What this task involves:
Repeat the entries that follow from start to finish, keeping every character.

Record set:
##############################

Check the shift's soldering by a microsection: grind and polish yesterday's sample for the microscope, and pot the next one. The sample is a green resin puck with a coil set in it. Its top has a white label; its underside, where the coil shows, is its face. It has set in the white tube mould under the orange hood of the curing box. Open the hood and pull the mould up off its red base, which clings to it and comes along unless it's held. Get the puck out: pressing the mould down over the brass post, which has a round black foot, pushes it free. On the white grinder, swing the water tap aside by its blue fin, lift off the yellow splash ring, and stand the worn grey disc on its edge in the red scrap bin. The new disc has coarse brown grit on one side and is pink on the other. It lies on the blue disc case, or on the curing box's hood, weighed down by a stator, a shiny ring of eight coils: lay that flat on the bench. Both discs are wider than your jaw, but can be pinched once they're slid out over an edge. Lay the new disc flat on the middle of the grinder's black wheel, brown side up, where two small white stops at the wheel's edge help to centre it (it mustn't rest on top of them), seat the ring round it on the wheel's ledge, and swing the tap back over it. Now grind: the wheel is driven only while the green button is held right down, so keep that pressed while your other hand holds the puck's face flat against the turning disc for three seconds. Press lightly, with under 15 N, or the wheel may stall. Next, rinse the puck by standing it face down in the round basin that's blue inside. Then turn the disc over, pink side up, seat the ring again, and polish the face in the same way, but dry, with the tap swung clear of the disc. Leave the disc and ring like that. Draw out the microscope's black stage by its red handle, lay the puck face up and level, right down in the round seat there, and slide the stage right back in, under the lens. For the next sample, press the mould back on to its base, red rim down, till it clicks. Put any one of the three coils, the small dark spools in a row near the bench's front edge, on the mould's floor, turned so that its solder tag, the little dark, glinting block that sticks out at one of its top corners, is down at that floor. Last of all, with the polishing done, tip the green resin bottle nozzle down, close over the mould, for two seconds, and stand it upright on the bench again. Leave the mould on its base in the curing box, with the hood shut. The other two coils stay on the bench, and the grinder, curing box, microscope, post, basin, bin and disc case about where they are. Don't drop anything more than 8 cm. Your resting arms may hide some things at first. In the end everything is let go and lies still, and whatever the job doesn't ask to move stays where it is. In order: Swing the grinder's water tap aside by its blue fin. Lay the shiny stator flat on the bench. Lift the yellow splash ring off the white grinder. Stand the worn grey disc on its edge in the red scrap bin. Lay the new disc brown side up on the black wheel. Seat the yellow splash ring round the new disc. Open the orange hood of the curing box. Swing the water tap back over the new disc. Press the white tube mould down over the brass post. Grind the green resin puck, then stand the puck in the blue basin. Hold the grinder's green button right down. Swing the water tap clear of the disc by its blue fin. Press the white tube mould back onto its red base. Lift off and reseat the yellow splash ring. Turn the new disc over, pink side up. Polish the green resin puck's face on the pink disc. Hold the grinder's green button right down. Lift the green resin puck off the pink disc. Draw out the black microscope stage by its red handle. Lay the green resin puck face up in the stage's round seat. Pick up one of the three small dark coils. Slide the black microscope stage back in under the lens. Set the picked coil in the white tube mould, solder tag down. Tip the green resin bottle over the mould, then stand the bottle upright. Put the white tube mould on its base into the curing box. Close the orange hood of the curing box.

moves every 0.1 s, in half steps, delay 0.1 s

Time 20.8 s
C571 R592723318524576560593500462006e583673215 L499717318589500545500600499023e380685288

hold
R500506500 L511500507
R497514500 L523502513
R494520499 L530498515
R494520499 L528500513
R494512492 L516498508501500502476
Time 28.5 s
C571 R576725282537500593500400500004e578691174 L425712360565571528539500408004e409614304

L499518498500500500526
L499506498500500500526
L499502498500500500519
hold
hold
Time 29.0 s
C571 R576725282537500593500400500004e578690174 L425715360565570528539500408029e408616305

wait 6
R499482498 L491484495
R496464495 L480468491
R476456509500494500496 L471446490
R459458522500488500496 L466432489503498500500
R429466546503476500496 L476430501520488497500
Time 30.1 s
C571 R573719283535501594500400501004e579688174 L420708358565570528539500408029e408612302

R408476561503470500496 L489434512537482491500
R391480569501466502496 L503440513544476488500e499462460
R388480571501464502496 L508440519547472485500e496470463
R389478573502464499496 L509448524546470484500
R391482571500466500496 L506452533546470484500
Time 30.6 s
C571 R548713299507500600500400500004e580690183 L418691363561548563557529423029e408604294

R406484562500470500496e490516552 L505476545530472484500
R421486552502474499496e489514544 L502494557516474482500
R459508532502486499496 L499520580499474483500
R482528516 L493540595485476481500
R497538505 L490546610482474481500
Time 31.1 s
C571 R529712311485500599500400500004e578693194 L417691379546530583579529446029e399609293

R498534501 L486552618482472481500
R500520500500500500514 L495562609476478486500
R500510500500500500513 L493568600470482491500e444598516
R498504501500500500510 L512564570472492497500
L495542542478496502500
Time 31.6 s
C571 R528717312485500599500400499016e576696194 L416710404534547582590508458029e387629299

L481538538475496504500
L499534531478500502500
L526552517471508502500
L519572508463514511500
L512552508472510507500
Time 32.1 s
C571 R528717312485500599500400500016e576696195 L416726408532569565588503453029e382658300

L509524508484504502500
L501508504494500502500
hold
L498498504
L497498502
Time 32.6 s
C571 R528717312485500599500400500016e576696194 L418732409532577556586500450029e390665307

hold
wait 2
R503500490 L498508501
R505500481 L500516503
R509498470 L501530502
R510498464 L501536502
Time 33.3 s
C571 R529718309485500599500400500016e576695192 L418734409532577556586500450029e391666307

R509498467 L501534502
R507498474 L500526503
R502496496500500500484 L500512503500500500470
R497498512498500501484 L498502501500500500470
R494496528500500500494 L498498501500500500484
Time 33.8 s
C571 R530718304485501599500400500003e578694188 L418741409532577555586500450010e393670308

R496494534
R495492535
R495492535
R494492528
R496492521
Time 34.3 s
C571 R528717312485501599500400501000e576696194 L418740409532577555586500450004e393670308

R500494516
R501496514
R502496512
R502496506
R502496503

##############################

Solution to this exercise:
Check the shift's soldering by a microsection: grind and polish yesterday's sample for the microscope, and pot the next one. The sample is a green resin puck with a coil set in it. Its top has a white label; its underside, where the coil shows, is its face. It has set in the white tube mould under the orange hood of the curing box. Open the hood and pull the mould up off its red base, which clings to it and comes along unless it's held. Get the puck out: pressing the mould down over the brass post, which has a round black foot, pushes it free. On the white grinder, swing the water tap aside by its blue fin, lift off the yellow splash ring, and stand the worn grey disc on its edge in the red scrap bin. The new disc has coarse brown grit on one side and is pink on the other. It lies on the blue disc case, or on the curing box's hood, weighed down by a stator, a shiny ring of eight coils: lay that flat on the bench. Both discs are wider than your jaw, but can be pinched once they're slid out over an edge. Lay the new disc flat on the middle of the grinder's black wheel, brown side up, where two small white stops at the wheel's edge help to centre it (it mustn't rest on top of them), seat the ring round it on the wheel's ledge, and swing the tap back over it. Now grind: the wheel is driven only while the green button is held right down, so keep that pressed while your other hand holds the puck's face flat against the turning disc for three seconds. Press lightly, with under 15 N, or the wheel may stall. Next, rinse the puck by standing it face down in the round basin that's blue inside. Then turn the disc over, pink side up, seat the ring again, and polish the face in the same way, but dry, with the tap swung clear of the disc. Leave the disc and ring like that. Draw out the microscope's black stage by its red handle, lay the puck face up and level, right down in the round seat there, and slide the stage right back in, under the lens. For the next sample, press the mould back on to its base, red rim down, till it clicks. Put any one of the three coils, the small dark spools in a row near the bench's front edge, on the mould's floor, turned so that its solder tag, the little dark, glinting block that sticks out at one of its top corners, is down at that floor. Last of all, with the polishing done, tip the green resin bottle nozzle down, close over the mould, for two seconds, and stand it upright on the bench again. Leave the mould on its base in the curing box, with the hood shut. The other two coils stay on the bench, and the grinder, curing box, microscope, post, basin, bin and disc case about where they are. Don't drop anything more than 8 cm. Your resting arms may hide some things at first. In the end everything is let go and lies still, and whatever the job doesn't ask to move stays where it is. In order: Swing the grinder's water tap aside by its blue fin. Lay the shiny stator flat on the bench. Lift the yellow splash ring off the white grinder. Stand the worn grey disc on its edge in the red scrap bin. Lay the new disc brown side up on the black wheel. Seat the yellow splash ring round the new disc. Open the orange hood of the curing box. Swing the water tap back over the new disc. Press the white tube mould down over the brass post. Grind the green resin puck, then stand the puck in the blue basin. Hold the grinder's green button right down. Swing the water tap clear of the disc by its blue fin. Press the white tube mould back onto its red base. Lift off and reseat the yellow splash ring. Turn the new disc over, pink side up. Polish the green resin puck's face on the pink disc. Hold the grinder's green button right down. Lift the green resin puck off the pink disc. Draw out the black microscope stage by its red handle. Lay the green resin puck face up in the stage's round seat. Pick up one of the three small dark coils. Slide the black microscope stage back in under the lens. Set the picked coil in the white tube mould, solder tag down. Tip the green resin bottle over the mould, then stand the bottle upright. Put the white tube mould on its base into the curing box. Close the orange hood of the curing box.

moves every 0.1 s, in half steps, delay 0.1 s

Time 20.8 s
C571 R592723318524576560593500462006e583673215 L499717318589500545500600499023e380685288

hold
R500506500 L511500507
R497514500 L523502513
R494520499 L530498515
R494520499 L528500513
R494512492 L516498508501500502476
Time 28.5 s
C571 R576725282537500593500400500004e578691174 L425712360565571528539500408004e409614304

L499518498500500500526
L499506498500500500526
L499502498500500500519
hold
hold
Time 29.0 s
C571 R576725282537500593500400500004e578690174 L425715360565570528539500408029e408616305

wait 6
R499482498 L491484495
R496464495 L480468491
R476456509500494500496 L471446490
R459458522500488500496 L466432489503498500500
R429466546503476500496 L476430501520488497500
Time 30.1 s
C571 R573719283535501594500400501004e579688174 L420708358565570528539500408029e408612302

R408476561503470500496 L489434512537482491500
R391480569501466502496 L503440513544476488500e499462460
R388480571501464502496 L508440519547472485500e496470463
R389478573502464499496 L509448524546470484500
R391482571500466500496 L506452533546470484500
Time 30.6 s
C571 R548713299507500600500400500004e580690183 L418691363561548563557529423029e408604294

R406484562500470500496e490516552 L505476545530472484500
R421486552502474499496e489514544 L502494557516474482500
R459508532502486499496 L499520580499474483500
R482528516 L493540595485476481500
R497538505 L490546610482474481500
Time 31.1 s
C571 R529712311485500599500400500004e578693194 L417691379546530583579529446029e399609293

R498534501 L486552618482472481500
R500520500500500500514 L495562609476478486500
R500510500500500500513 L493568600470482491500e444598516
R498504501500500500510 L512564570472492497500
L495542542478496502500
Time 31.6 s
C571 R528717312485500599500400499016e576696194 L416710404534547582590508458029e387629299

L481538538475496504500
L499534531478500502500
L526552517471508502500
L519572508463514511500
L512552508472510507500
Time 32.1 s
C571 R528717312485500599500400500016e576696195 L416726408532569565588503453029e382658300

L509524508484504502500
L501508504494500502500
hold
L498498504
L497498502
Time 32.6 s
C571 R528717312485500599500400500016e576696194 L418732409532577556586500450029e390665307

hold
wait 2
R503500490 L498508501
R505500481 L500516503
R509498470 L501530502
R510498464 L501536502
Time 33.3 s
C571 R529718309485500599500400500016e576695192 L418734409532577556586500450029e391666307

R509498467 L501534502
R507498474 L500526503
R502496496500500500484 L500512503500500500470
R497498512498500501484 L498502501500500500470
R494496528500500500494 L498498501500500500484
Time 33.8 s
C571 R530718304485501599500400500003e578694188 L418741409532577555586500450010e393670308

R496494534
R495492535
R495492535
R494492528
R496492521
Time 34.3 s
C571 R528717312485501599500400501000e576696194 L418740409532577555586500450004e393670308

R500494516
R501496514
R502496512
R502496506
R502496503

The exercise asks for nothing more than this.